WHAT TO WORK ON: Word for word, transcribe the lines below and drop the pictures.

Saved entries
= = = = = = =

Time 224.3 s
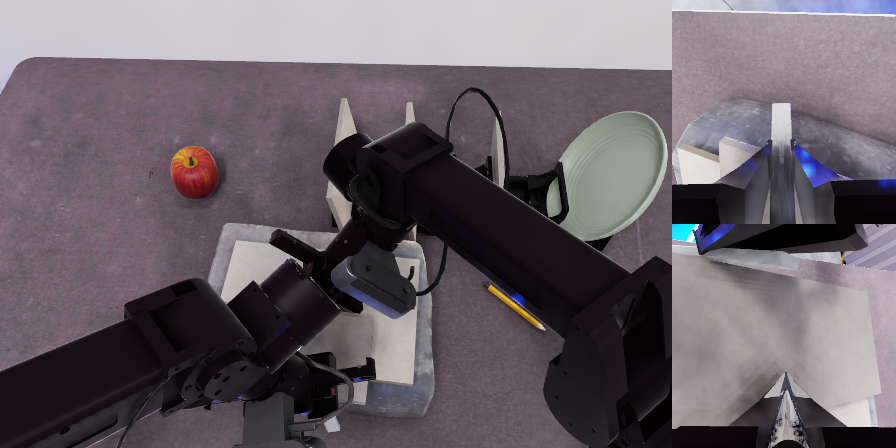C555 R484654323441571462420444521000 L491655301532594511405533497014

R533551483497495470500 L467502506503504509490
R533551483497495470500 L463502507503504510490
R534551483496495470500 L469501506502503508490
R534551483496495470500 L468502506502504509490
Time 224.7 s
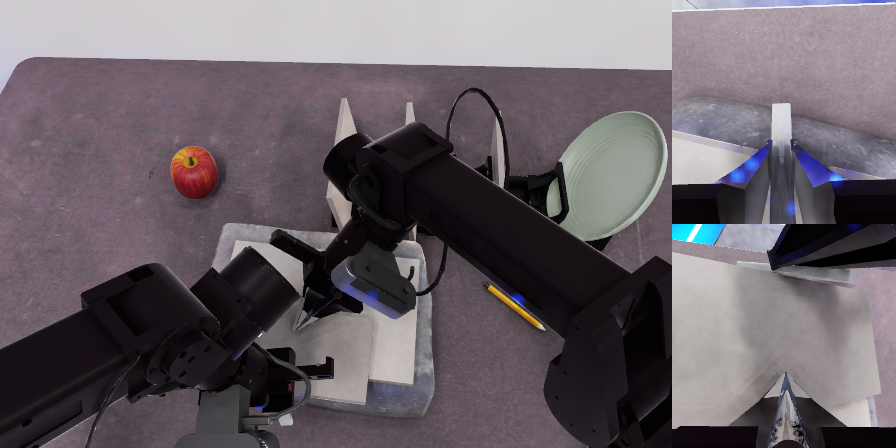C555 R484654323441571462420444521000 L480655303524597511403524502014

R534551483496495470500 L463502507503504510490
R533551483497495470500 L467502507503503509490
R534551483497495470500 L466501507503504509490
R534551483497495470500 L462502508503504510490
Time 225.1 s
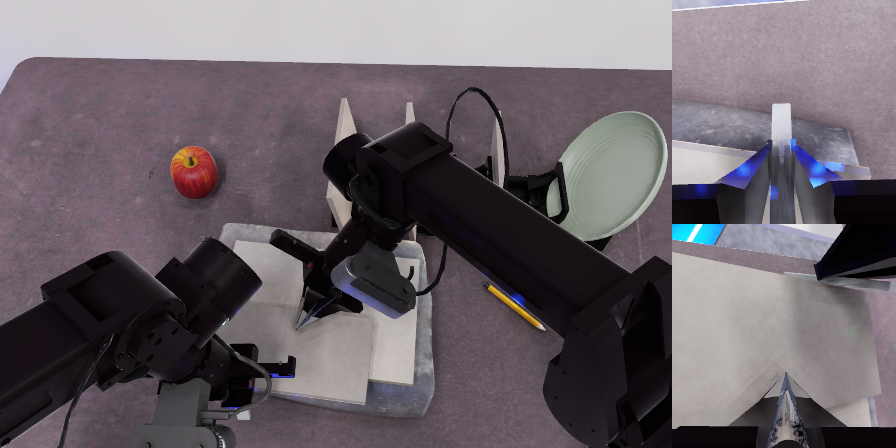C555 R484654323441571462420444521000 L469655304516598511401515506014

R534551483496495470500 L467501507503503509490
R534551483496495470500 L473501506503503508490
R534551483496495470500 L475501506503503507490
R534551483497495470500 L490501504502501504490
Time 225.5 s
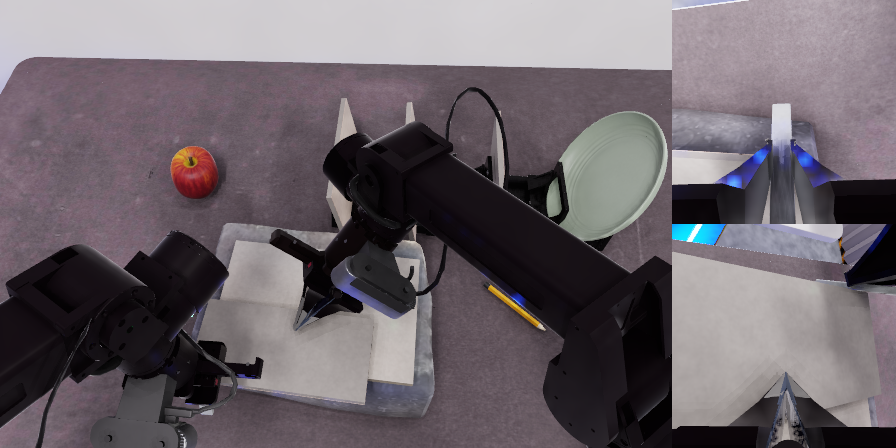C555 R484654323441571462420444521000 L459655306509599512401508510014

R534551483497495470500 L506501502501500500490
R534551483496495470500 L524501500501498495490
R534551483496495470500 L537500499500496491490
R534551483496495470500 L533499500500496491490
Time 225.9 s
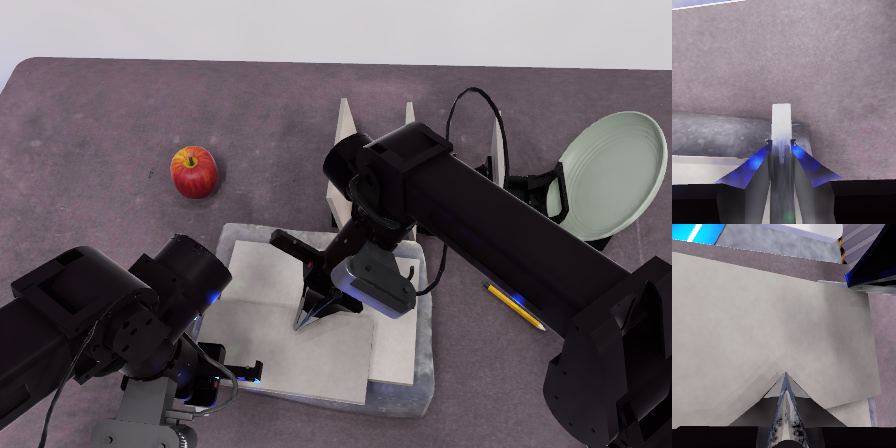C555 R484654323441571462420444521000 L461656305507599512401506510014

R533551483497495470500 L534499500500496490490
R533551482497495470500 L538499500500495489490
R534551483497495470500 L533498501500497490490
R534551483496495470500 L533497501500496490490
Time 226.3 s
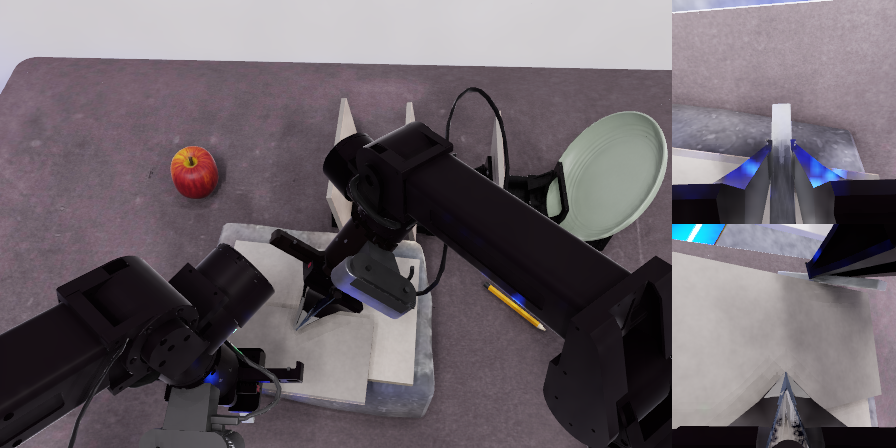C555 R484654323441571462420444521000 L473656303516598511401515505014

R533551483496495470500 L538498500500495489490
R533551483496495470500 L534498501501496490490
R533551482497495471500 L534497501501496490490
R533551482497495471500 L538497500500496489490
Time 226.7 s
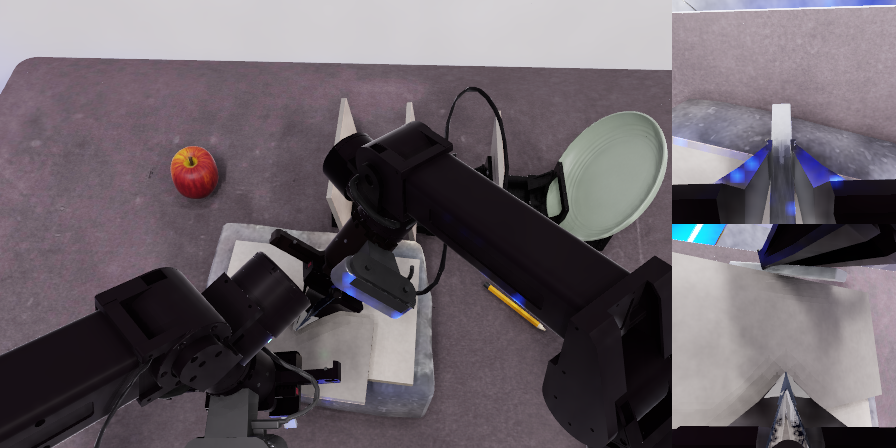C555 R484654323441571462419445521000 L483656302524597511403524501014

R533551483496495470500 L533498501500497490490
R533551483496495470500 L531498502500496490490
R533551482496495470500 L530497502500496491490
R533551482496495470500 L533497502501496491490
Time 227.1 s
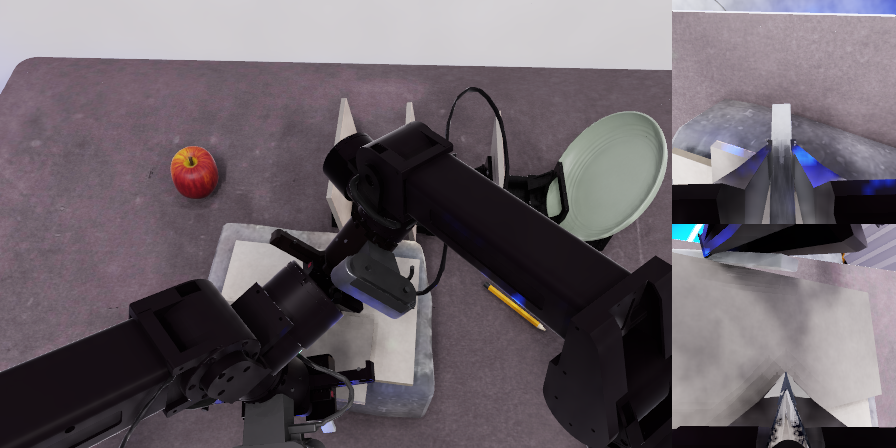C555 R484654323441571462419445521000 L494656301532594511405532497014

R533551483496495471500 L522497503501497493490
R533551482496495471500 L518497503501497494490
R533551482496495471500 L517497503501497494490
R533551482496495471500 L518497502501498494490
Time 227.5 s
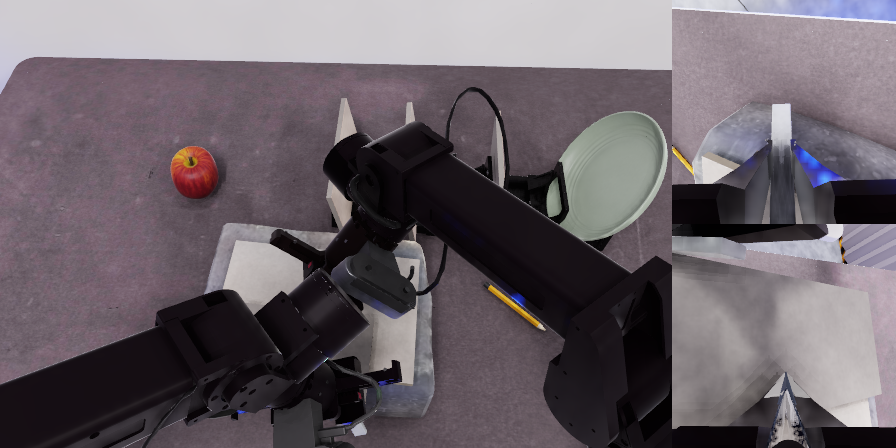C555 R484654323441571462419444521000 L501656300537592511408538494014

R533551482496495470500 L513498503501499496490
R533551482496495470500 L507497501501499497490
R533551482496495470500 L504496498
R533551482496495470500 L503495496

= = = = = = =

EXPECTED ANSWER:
Time 224.3 s
C555 R484654323441571462420444521000 L491655301532594511405533497014

R533551483497495470500 L467502506503504509490
R533551483497495470500 L463502507503504510490
R534551483496495470500 L469501506502503508490
R534551483496495470500 L468502506502504509490
Time 224.7 s
C555 R484654323441571462420444521000 L480655303524597511403524502014

R534551483496495470500 L463502507503504510490
R533551483497495470500 L467502507503503509490
R534551483497495470500 L466501507503504509490
R534551483497495470500 L462502508503504510490
Time 225.1 s
C555 R484654323441571462420444521000 L469655304516598511401515506014

R534551483496495470500 L467501507503503509490
R534551483496495470500 L473501506503503508490
R534551483496495470500 L475501506503503507490
R534551483497495470500 L490501504502501504490
Time 225.5 s
C555 R484654323441571462420444521000 L459655306509599512401508510014

R534551483497495470500 L506501502501500500490
R534551483496495470500 L524501500501498495490
R534551483496495470500 L537500499500496491490
R534551483496495470500 L533499500500496491490
Time 225.9 s
C555 R484654323441571462420444521000 L461656305507599512401506510014

R533551483497495470500 L534499500500496490490
R533551482497495470500 L538499500500495489490
R534551483497495470500 L533498501500497490490
R534551483496495470500 L533497501500496490490
Time 226.3 s
C555 R484654323441571462420444521000 L473656303516598511401515505014

R533551483496495470500 L538498500500495489490
R533551483496495470500 L534498501501496490490
R533551482497495471500 L534497501501496490490
R533551482497495471500 L538497500500496489490
Time 226.7 s
C555 R484654323441571462419445521000 L483656302524597511403524501014

R533551483496495470500 L533498501500497490490
R533551483496495470500 L531498502500496490490
R533551482496495470500 L530497502500496491490
R533551482496495470500 L533497502501496491490
Time 227.1 s
C555 R484654323441571462419445521000 L494656301532594511405532497014

R533551483496495471500 L522497503501497493490
R533551482496495471500 L518497503501497494490
R533551482496495471500 L517497503501497494490
R533551482496495471500 L518497502501498494490
Time 227.5 s
C555 R484654323441571462419444521000 L501656300537592511408538494014

R533551482496495470500 L513498503501499496490
R533551482496495470500 L507497501501499497490
R533551482496495470500 L504496498
R533551482496495470500 L503495496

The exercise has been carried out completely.